To be clearer, there's a problem with this fs-atop-object-store design, as I've stated it so far:

An object store doesn't support every use-case a filesystem does, and a filesystem implemented only in terms of an object-store wouldn't be good for some things because of that. It would be terribly expensive to emulate a block device on top of an object store, for example—you'd have to make each emulated block an object, and mutate blocks by transactionally adding an updated block and removing the old block. This means that it wouldn't make sense to keep mountable read-write disk images on such a filesystem; nor would it make sense to keep database backing stores there.

But both of those things are effectively things that take no advantage of existing on top of a filesystem in the first place—they do their own index-building, their own sparse-allocation, their own journaling, etc. Making the filesystem an object store just makes it obvious that for those use-cases, the filesystem itself is pure overhead.

So, along with the MVCC object-store, the other part of my hypothetical system is a "buffer store": basically like a logical-volume manager, an API that consumes physical block devices and exposes handles to (cheap) logical resizable block devices. The object store could be implemented in terms of one of those logical block devices, but otherwise would completely ignore the existence of it. The filesystem compatibility layer, on the other hand, would allow you to request that a given filesystem object be backed by a persistent buffer (newly-created logical block device) instead of an object; and then whenever you requested that object from the filesystem, you'd get an IO handle to the logical block device, instead of an IO handle to a transactionally-resubmittable copy-on-write mmap of some object.


It surprised me to read that Microsoft is considering to remove transactional NTFS because "there has been extremely limited developer interest in this API platform since Windows Vista primarily due to its complexity and various nuances which developers need to consider as part of application development" (https://msdn.microsoft.com/en-us/library/windows/desktop/hh8... linked-to from that Wikipedia page)


Microsoft actually tried something similar with WinFS [0] in the 00's, but the project failed.

[0] - https://en.wikipedia.org/wiki/WinFS


I was a developer on WinFS. It turns out to be hard to have a performant system that also has transactional commits between something changing a regular file, and a change in a database. It was also stupid to write OS components in .net, when it would just crash if it ran out of memory, among many other problems. Many people working on it wrote reports about how this was infeasible or impractical, yet they just said keep going, it will be all right.

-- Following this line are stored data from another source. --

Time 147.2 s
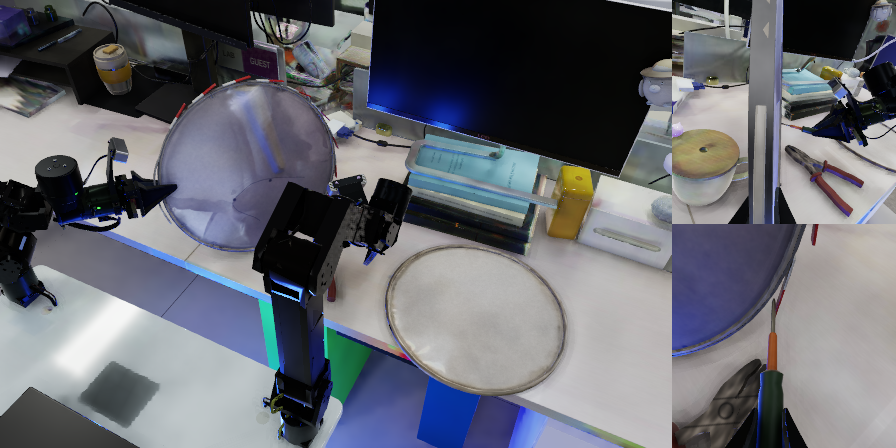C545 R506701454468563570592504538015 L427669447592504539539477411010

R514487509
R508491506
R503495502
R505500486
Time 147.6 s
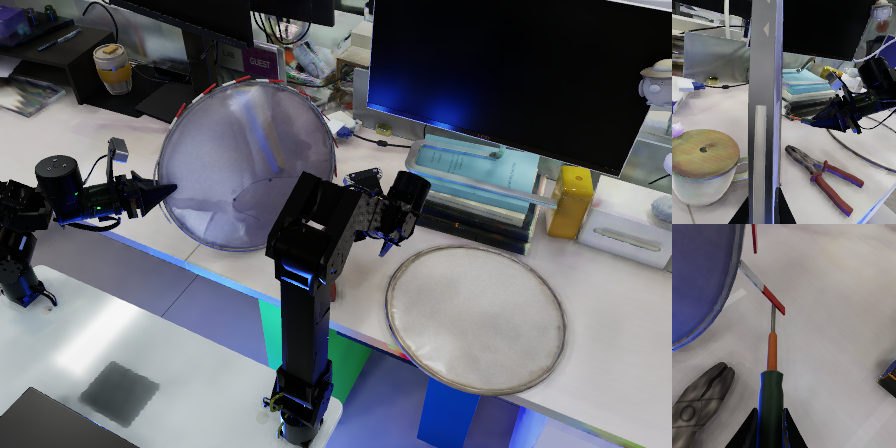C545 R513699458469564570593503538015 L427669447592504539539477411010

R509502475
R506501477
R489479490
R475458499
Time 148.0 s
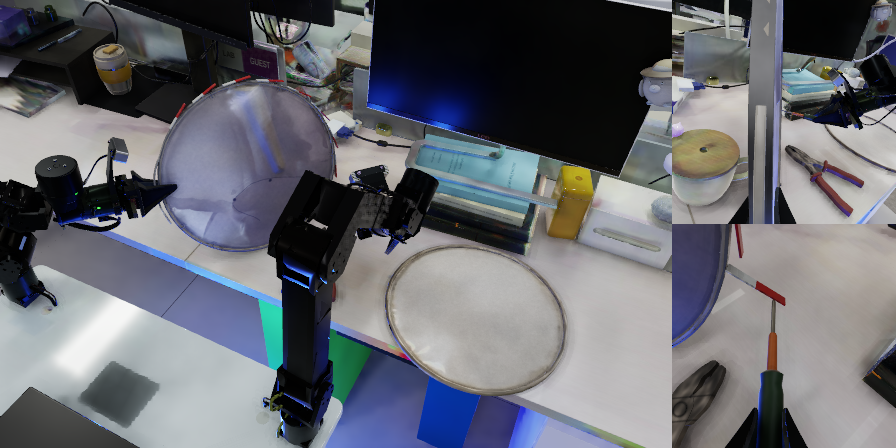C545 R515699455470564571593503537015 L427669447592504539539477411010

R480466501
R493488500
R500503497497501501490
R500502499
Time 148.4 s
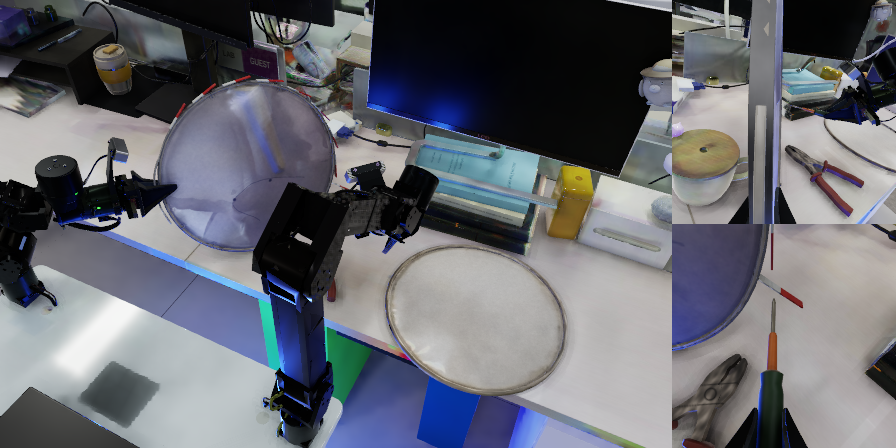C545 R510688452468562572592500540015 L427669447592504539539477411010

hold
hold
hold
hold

I think we could have built something that worked well enough, but they grew cowardly after the general failure of the entire longhorn project. Don't try to change the compiler, the language, the os, the office application to use same "in motion" components, plus the database.

It's probably little known outside of Microsoft, but they tried to build many different higher end object filesystems, including JAWS (Jim Alchin Windows Filesystem), and others I can't even remember.

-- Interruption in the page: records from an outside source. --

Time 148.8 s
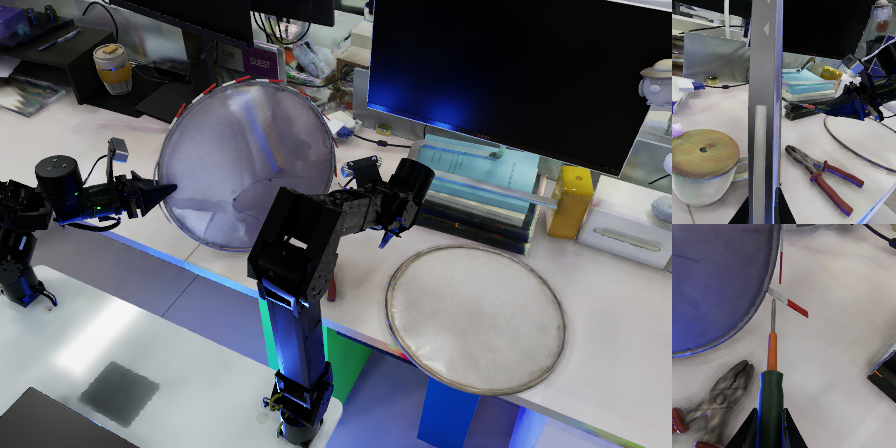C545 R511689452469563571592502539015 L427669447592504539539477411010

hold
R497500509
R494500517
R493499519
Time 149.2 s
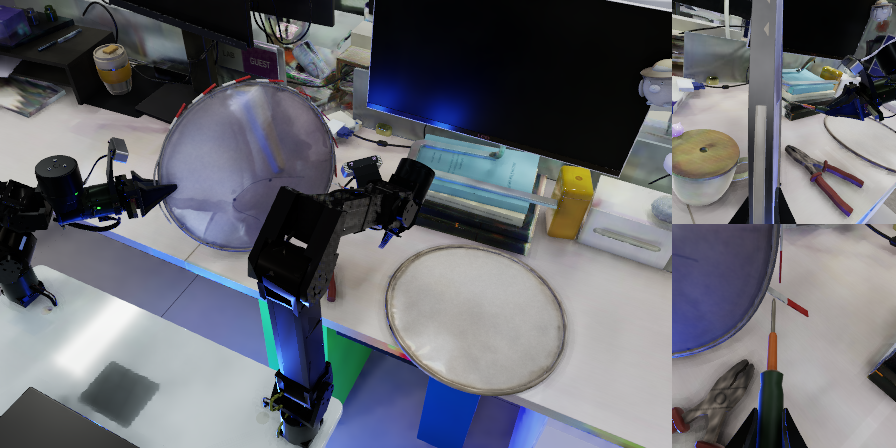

Oddly, Apple's Core Data framework achieves pretty much all the goals WinFS set out to achieve—but does so sitting (for no good reason, really) on top of a regular filesystem. It'd actually be pretty easy to flip things around: give Core Data a raw block device persistence backend, and then write a filesystem driver on top of it.

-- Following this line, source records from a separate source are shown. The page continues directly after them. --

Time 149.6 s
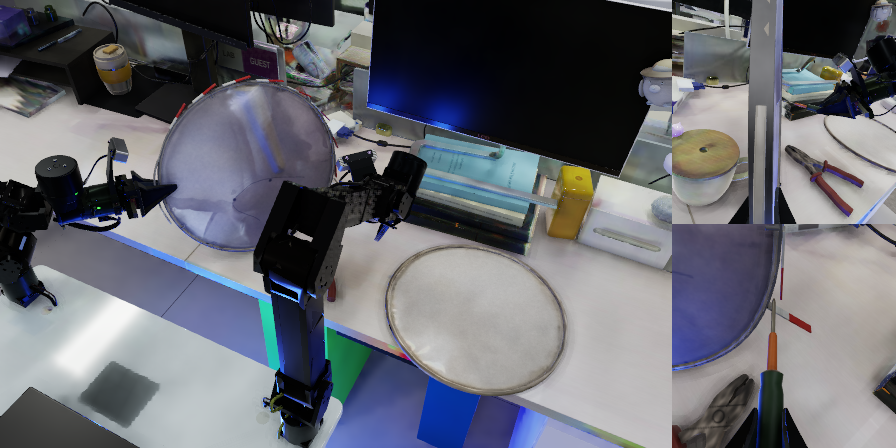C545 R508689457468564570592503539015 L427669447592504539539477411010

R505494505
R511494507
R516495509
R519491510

One of my recently-planned hobby projects was to write a FUSE filesystem for OSX that would take all the shell-level glop (LaunchServices UTI-associated verbs, NSFileManager attributes, Spotlight metadata, etc.) and stick it onto the files themselves as plain xattrs, so POSIX tools could effectively be made to work with shell-namespace "Documents" (including treating directory-packages as files, and traversing archive files and container-file-formats as if they were directory-packages.) It'd be quite interesting to combine the two experiments, actually; it'd result in something very much like a POSIX compatibility layer on top of a WinFS-like filesystem.


> but does so sitting (for no good reason, really) on top of a regular filesystem

You don't like files? Files are great.

Running Core Data over SQLite instead of a "real database" gets you backups for free, the iOS file-based security model, lets you delete an app's data when it goes away, network mounted home directories… really, the filesystem abstraction is pretty good still.


You might look at probably the most popular system to ship with an object store, the Apple Newton. I would probably start there and work my up API wise.


> A notable quote: SQLite does not compete with client/server databases. SQLite competes with fopen().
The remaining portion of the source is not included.